Environ 10 à 15% des plans bonus ont pris un objectif collectif qui a trait à la réduction de l’absentéisme. Souvent, ce n’est qu’un objectif énuméré. Il n’y aurait, toujours selon la Ministre, aucune raison immédiate de supposer que cet objectif soit présenté dans les plans bonus 2010.
Concernant les procédures de remise au travail adapté suite à un accident de travail, il y a lieu de noter que l’article 22ter de la loi du 10 avril 71 sur les accidents du travail, ainsi que les articles 22bis et 23, sont devenus obsolètes car ils nécessitaient des arrêtés d’exécution à prendre avant le 1er septembre 2010 ainsi qu’une confirmation du Parlement. La démission du Gouvernement a rendu la chose impossible. Dès lors, on se base toujours sur l’ancienne version de l’art.23. Il prévoit l’intervention du médecin de travail lorsqu’elle est prescrite par la réglementation relative au bien-être au travail ou si la victime s’estime inapte à reprendre le travail.
Un examen médical de « préreprise » du travail est requis pour les travailleurs soumis à des examens médicaux périodiques lorsqu’ils sont absents pendant plus de 4 semaines.
Il est par ailleurs exact qu’en l’absence de déclaration d’accident, les droits de la victime en cas de rechute ou d’aggravation ne sont plus garantis. C’est pour cette raison que la clarification des conditions dans lesquelles les accidents doivent être déclarés à l’assureur a été inscrite dans la stratégie nationale 2008-2012 et dans le 3e contrat d’administration du Fonds des Accidents du Travail. En principe, l’employeur doit déclarer tout accident de travail, même bénin. Pour de tels accidents pour lesquels des premiers soins suffisent, ils ne semblent pas être toujours déclarés de sorte que le droit des victimes n’est plus garanti. Une nouvelle procédure simplifiée a reçu l’agrément du comité de gestion du Fonds des Accidents de Travail lors de sa dernière réunion. Cette adaptation nécessite la modification de la loi du 10 avril 71 mais aussi de la législation sur le bien-être au travail. Il faudra voir si ces modifications sont possibles en affaires courantes. Cette clarification est le préalable à un contrôle plus efficace des services concernés.

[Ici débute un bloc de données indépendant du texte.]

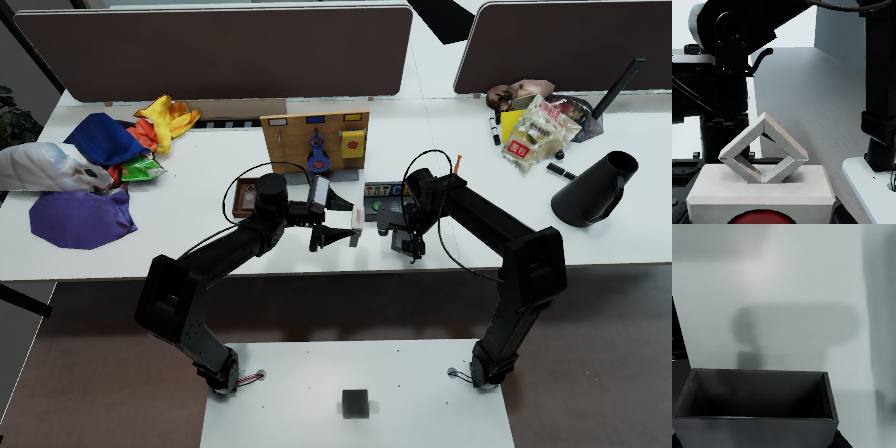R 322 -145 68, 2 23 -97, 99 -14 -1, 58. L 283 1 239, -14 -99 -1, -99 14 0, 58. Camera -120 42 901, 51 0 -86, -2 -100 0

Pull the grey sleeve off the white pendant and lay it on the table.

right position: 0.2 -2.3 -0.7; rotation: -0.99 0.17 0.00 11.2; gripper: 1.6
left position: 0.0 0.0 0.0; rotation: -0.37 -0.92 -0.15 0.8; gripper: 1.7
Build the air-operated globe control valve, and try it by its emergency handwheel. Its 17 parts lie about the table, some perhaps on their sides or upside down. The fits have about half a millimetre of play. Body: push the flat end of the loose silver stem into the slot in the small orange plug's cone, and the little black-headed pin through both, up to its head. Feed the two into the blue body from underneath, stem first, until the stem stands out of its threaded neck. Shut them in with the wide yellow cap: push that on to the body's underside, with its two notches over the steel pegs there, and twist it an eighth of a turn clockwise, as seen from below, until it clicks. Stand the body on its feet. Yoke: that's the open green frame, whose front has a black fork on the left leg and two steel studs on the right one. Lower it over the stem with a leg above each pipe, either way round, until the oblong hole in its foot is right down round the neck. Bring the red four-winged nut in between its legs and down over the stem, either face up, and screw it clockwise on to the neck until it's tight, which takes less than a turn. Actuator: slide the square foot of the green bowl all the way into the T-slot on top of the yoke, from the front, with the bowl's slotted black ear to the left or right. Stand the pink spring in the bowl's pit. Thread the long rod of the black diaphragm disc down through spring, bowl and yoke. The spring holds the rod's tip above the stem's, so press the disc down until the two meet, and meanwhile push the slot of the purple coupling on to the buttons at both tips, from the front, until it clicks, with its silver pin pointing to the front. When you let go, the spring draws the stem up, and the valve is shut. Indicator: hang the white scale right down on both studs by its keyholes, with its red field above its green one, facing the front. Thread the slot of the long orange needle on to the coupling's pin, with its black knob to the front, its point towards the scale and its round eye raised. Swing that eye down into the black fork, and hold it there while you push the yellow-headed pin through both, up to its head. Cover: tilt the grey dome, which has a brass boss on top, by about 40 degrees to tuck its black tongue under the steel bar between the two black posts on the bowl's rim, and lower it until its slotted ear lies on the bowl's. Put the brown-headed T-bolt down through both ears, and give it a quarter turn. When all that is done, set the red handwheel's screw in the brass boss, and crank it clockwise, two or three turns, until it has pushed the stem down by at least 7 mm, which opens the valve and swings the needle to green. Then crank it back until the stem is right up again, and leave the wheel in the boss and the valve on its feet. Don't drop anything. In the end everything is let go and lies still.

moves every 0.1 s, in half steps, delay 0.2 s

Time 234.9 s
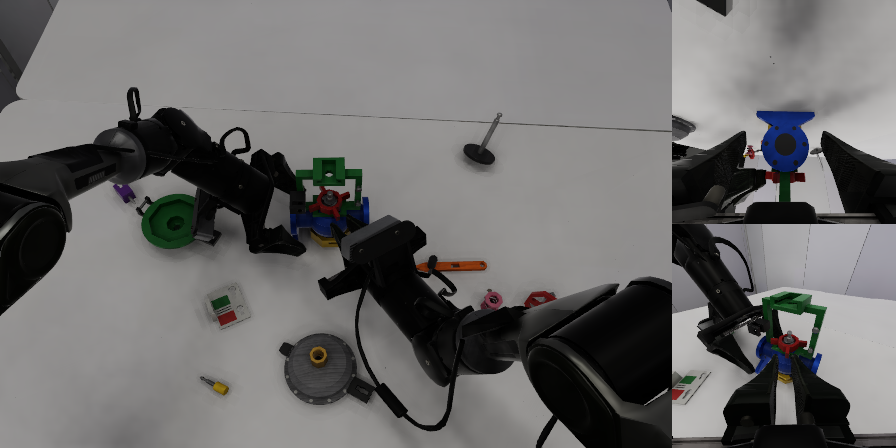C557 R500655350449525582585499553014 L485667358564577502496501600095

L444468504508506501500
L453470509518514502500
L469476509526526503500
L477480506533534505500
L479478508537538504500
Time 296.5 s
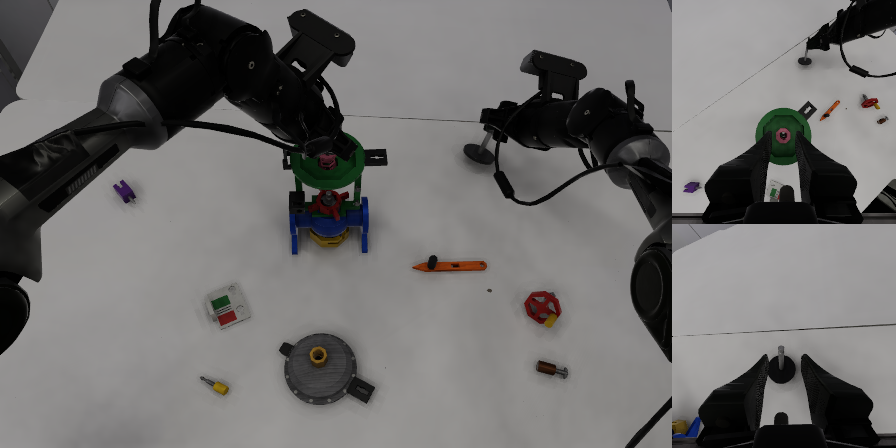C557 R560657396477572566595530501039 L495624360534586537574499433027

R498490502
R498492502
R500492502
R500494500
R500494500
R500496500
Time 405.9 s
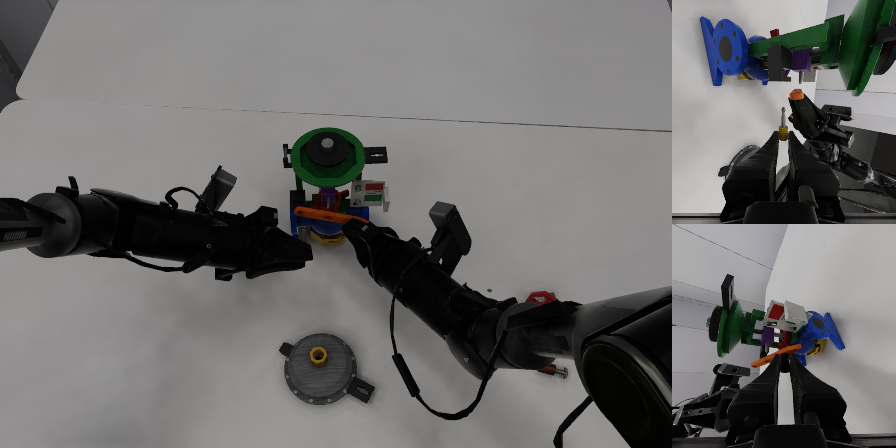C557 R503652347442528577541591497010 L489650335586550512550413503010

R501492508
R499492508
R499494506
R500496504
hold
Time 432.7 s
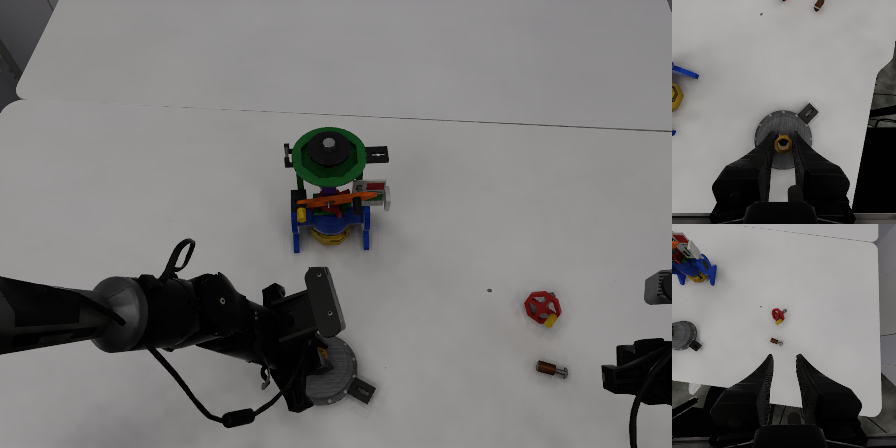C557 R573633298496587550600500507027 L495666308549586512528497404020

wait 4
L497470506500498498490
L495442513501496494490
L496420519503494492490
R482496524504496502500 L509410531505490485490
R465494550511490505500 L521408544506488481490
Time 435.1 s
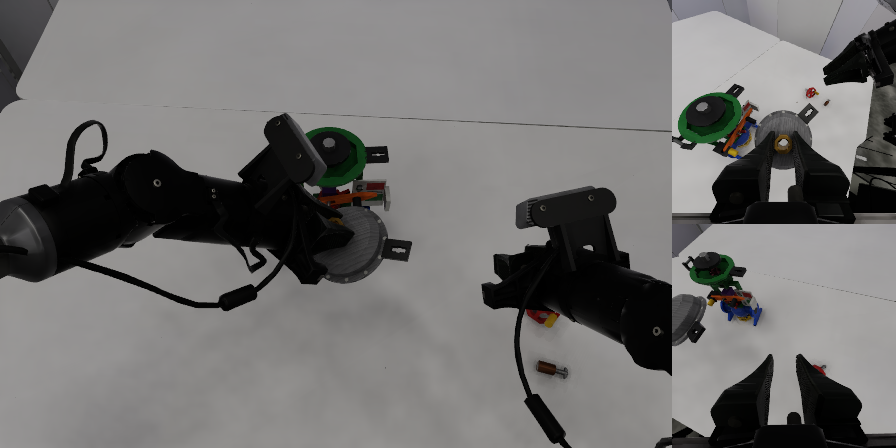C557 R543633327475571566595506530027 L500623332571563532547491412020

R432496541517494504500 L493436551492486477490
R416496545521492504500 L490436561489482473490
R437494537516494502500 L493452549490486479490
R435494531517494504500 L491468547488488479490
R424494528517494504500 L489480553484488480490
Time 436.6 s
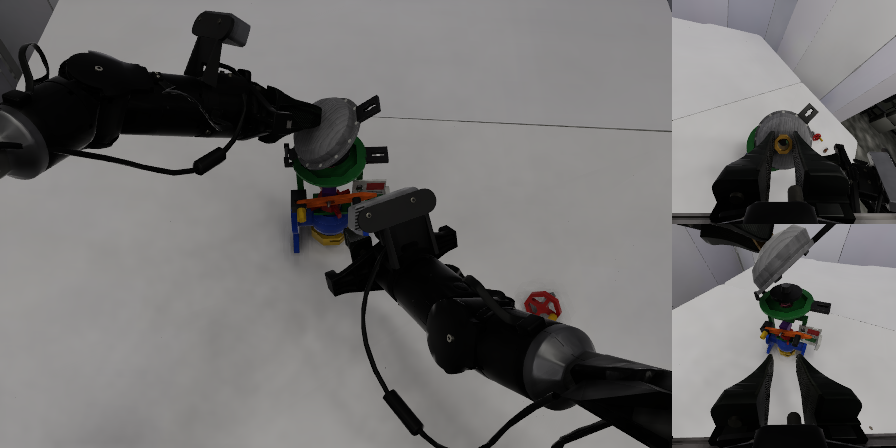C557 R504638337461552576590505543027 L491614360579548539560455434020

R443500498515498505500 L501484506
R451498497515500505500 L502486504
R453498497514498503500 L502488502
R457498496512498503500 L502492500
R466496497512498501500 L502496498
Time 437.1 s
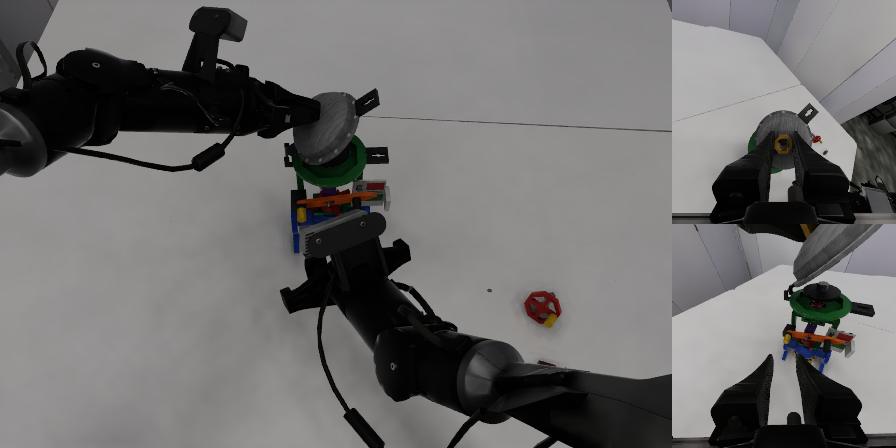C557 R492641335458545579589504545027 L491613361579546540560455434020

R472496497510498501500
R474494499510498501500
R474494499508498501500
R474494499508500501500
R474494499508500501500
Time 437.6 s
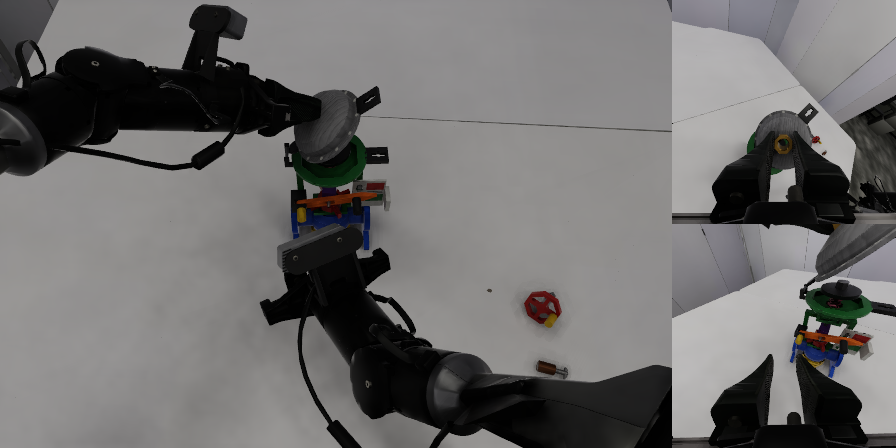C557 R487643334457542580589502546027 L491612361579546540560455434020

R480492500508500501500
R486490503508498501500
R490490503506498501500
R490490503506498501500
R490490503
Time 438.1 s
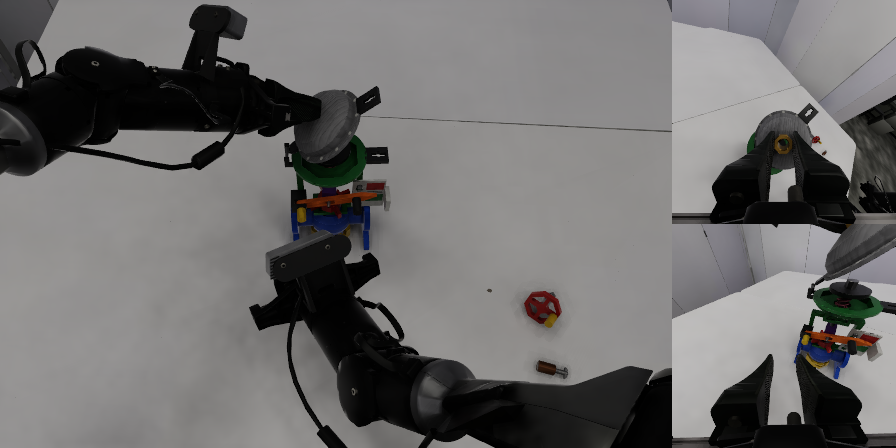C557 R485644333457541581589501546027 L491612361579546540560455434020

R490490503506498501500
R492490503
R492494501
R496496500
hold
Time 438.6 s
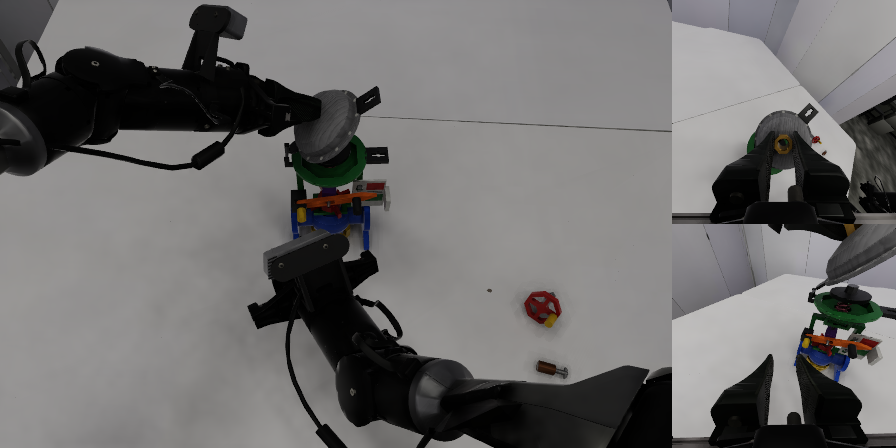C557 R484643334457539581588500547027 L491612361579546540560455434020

En guise de réplique, le Député fédéral Franco Seminara a insisté sur le fait que les syndicats n’ont de cesse de souligner les effets pervers du système actuel de primes. Un travailleur confronté à un accident ou à une maladie se trouve face à un réel dilemme puisqu’il a la « possibilité » d’échanger la dégradation de sa santé contre l’octroi d’une prime. Que se passe-t-il lorsque cette même personne fait une rechute ? Il n’est pas couvert car il n’avait au préalable rien déclaré.